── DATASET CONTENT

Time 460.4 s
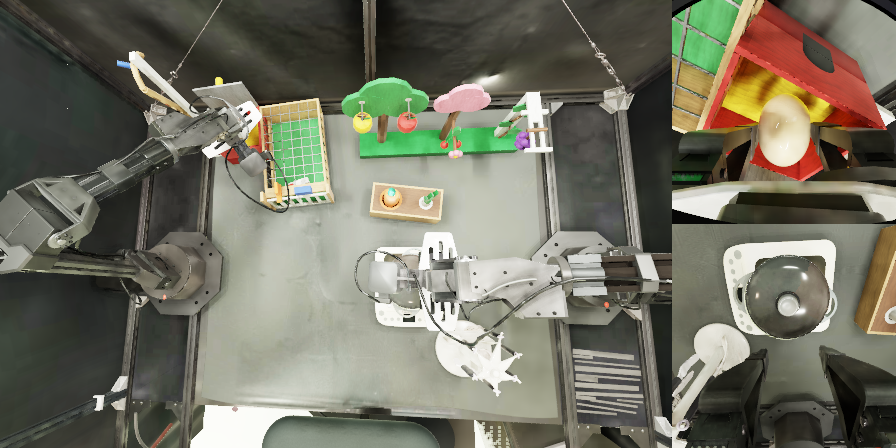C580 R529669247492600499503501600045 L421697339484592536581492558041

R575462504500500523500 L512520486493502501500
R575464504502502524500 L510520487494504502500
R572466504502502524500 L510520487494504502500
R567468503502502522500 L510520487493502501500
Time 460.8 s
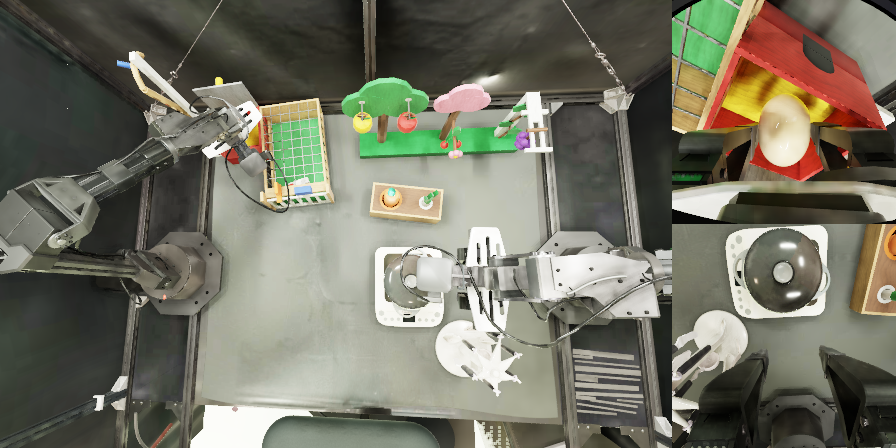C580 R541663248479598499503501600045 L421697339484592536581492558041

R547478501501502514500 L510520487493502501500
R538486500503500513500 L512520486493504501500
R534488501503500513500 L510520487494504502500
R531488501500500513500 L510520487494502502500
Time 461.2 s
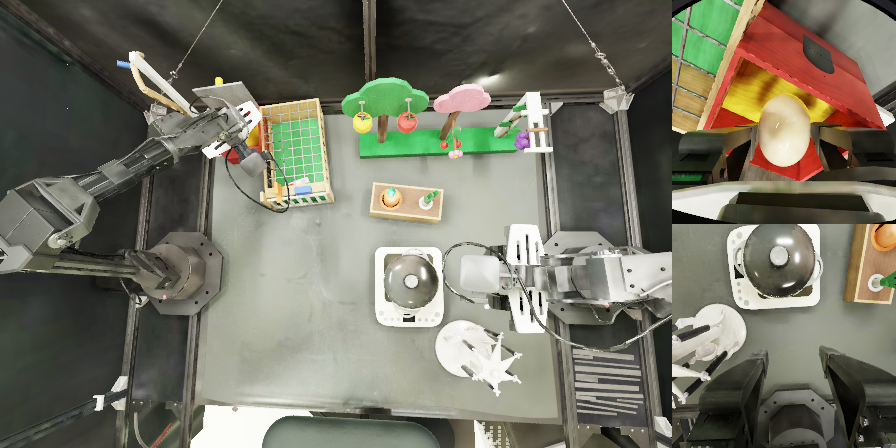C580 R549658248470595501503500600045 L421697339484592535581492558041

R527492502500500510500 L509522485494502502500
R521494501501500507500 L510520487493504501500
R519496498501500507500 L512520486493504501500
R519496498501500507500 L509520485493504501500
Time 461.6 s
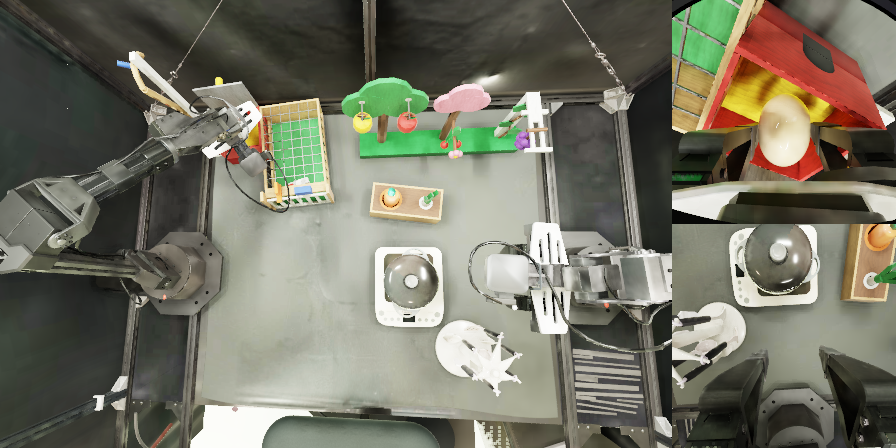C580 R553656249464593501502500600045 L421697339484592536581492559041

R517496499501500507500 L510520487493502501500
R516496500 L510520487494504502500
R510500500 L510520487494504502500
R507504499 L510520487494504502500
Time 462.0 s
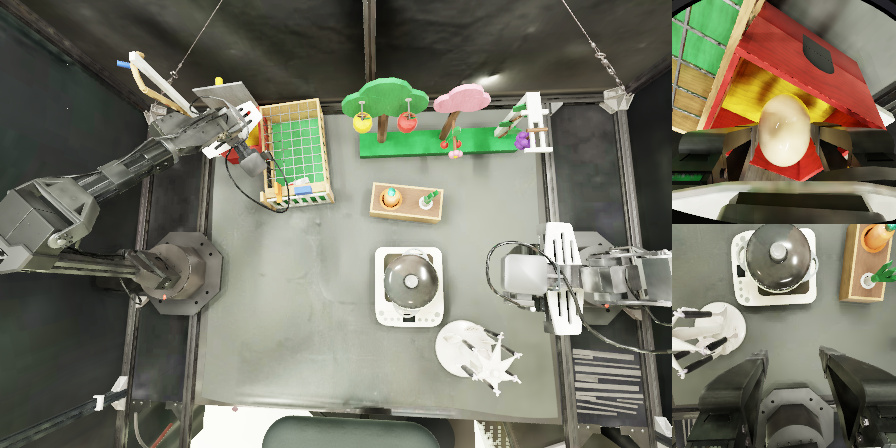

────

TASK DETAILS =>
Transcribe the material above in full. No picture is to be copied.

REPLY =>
Time 460.4 s
C580 R529669247492600499503501600045 L421697339484592536581492558041

R575462504500500523500 L512520486493502501500
R575464504502502524500 L510520487494504502500
R572466504502502524500 L510520487494504502500
R567468503502502522500 L510520487493502501500
Time 460.8 s
C580 R541663248479598499503501600045 L421697339484592536581492558041

R547478501501502514500 L510520487493502501500
R538486500503500513500 L512520486493504501500
R534488501503500513500 L510520487494504502500
R531488501500500513500 L510520487494502502500
Time 461.2 s
C580 R549658248470595501503500600045 L421697339484592535581492558041

R527492502500500510500 L509522485494502502500
R521494501501500507500 L510520487493504501500
R519496498501500507500 L512520486493504501500
R519496498501500507500 L509520485493504501500
Time 461.6 s
C580 R553656249464593501502500600045 L421697339484592536581492559041

R517496499501500507500 L510520487493502501500
R516496500 L510520487494504502500
R510500500 L510520487494504502500
R507504499 L510520487494504502500
Time 462.0 s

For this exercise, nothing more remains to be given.